Asian Pac J Cancer Prev (IF: 1.58; Q2). 2013;14(1):47-51.
【背景】
食道癌術後の合併症は、患者に多くの不快感を与え、入院日数を長引かせている。身体活動の減少は、身体機能と密接な関係があるため、術後合併症の独立したリスク因子の一つである。
この研究の目的は、食道癌手術を行う患者の身体活動が、術後合併症のリスクを減少させるかについて検討した。
【方法】
51人の患者。新たに食道癌と診断され、2009年から2011年の間に食道がん切除術を行った患者。
患者背景、病理診断、治療情報を記録し、身体機能を測定した。
過去7日間の身体活動質問表(IPAQ)で術前の身体活動を評価。
多変量ロジスティクス回帰分析、ステップワイズ法を用いて、術前身体活動が、術後合併症のリスクと関連しているかについて解析した。
【結果】
男性、3フィールドのリンパ節郭清、低レベルの身体活動、術前併存症が、術後合併症と独立して関連していた。
【考察】
低身体活動、術前併存症、3フィールドのリンパ節郭清が、食道癌切除術後の合併症のリスク因子であった。

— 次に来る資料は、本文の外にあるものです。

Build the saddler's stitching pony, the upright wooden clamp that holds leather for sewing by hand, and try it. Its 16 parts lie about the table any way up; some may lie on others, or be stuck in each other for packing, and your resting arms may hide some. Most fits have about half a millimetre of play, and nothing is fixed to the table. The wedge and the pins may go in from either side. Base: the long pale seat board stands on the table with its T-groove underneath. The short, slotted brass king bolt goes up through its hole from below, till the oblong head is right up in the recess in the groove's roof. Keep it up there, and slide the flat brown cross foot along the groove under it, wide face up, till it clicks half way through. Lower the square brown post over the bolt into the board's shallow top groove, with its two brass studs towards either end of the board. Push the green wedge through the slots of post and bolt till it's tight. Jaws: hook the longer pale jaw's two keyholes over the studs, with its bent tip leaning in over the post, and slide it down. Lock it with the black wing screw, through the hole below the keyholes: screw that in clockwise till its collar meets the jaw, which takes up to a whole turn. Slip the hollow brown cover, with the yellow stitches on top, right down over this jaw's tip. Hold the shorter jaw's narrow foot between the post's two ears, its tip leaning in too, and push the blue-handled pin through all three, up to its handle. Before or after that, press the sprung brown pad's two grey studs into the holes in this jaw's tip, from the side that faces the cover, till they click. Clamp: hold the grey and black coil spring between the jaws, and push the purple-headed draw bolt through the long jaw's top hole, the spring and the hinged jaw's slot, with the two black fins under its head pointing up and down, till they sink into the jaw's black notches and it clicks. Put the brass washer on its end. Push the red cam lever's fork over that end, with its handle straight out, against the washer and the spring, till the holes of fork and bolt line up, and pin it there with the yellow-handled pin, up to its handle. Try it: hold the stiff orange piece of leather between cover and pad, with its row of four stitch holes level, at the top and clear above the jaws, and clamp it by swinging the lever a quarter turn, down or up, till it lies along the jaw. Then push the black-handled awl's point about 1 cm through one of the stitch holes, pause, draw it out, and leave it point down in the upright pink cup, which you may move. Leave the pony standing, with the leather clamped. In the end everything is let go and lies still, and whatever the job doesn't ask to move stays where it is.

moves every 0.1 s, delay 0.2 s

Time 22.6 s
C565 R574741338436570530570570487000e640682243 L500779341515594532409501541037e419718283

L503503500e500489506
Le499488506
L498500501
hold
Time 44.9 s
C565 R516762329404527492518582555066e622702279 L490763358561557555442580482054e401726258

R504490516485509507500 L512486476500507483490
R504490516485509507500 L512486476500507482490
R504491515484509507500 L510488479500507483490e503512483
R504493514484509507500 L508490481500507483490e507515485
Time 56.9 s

今後の研究が必要であるが、高い身体活動を維持することで、術後合併症のリスクを軽減できるかもしれない。
・京都大学での研究
・2009-2011年に新たに食道癌と診断され、術前にneoadjuvant化学療法を行うか、手術のみを行うことを予定された患者が対象
・介助なしで歩けない患者は除外
・術後は、全患者ICUに入室
・評価項目:患者背景、臨床病理的情報、治療方法、
・手術方法は、1)胸腔鏡および 腹腔鏡下食道切除術、2)胸腔鏡および開腹食道切除術、3)開胸および腹腔鏡下食道切除術
・その他の手術情報として、リンパ節郭清の範囲(2フィールド以下or3フィールド)、失血量、手術時間、
・術前合併症として5つを記録:高尿酸血症、心疾患、糖尿病、高血圧、COPD
・身体機能評価:膝伸展筋力、6MWD、肺機能
・身体活動量評価:IPAQshort versionを使用。
週あたりのMETsを算出し、9METs未満と9METs以上に分類。
・術後14日以内の術後合併症を調査。
結果
・55人の患者がリクルートされ、51人が解析対象
・平均年齢65歳、男性44人。術後合併症ありは20人
・合併症の有無で分けると、術前6MWD、筋力は、合併症有無で有意差なし。身体活動で有意差あり(合併症ありのほうが、9METs以下が多い)
・術後合併症を予測する多変量解析:低身体活動は28.3倍、男性18.6倍、3フィールドのリンパ郭清9.6倍、術前合併症5.9倍
考察
・先行研究で高齢、腫瘍部位、手術時間、3フィールドリンパ郭清、併存症が術後合併症のリスク因子であった→今回のリンパ郭清は独立したリスク因子であり、反回神経麻痺の発生率位が高いことが影響しているかもしれない。今回の合併症で最も多かった(25%)
・身体活動が合併症に影響していた原因として、高血圧や糖尿病など生活習慣に関連した疾患の影響があるのではないか。
身体活動レベルと全死亡原因は直線的に関連しており、これは生活習慣に関連した疾患のためである。
今回、吻合部のリークが16%で発生した。吻合部のリークは、胃の虚血の要因として重要である。
1件の先行研究で、高血圧と糖尿病の既往が、吻合部のリークの独立した予測因子であった。これは組織への微小な血流を減少させることが要因と考えられる。
身体活動レベルが高い患者においては、より良い循環が保たれるため、リークの発生が減少しているのかもしれない。
→術前1週間の身体活動を高めておくことが術後合併症の予防になるかもしれない。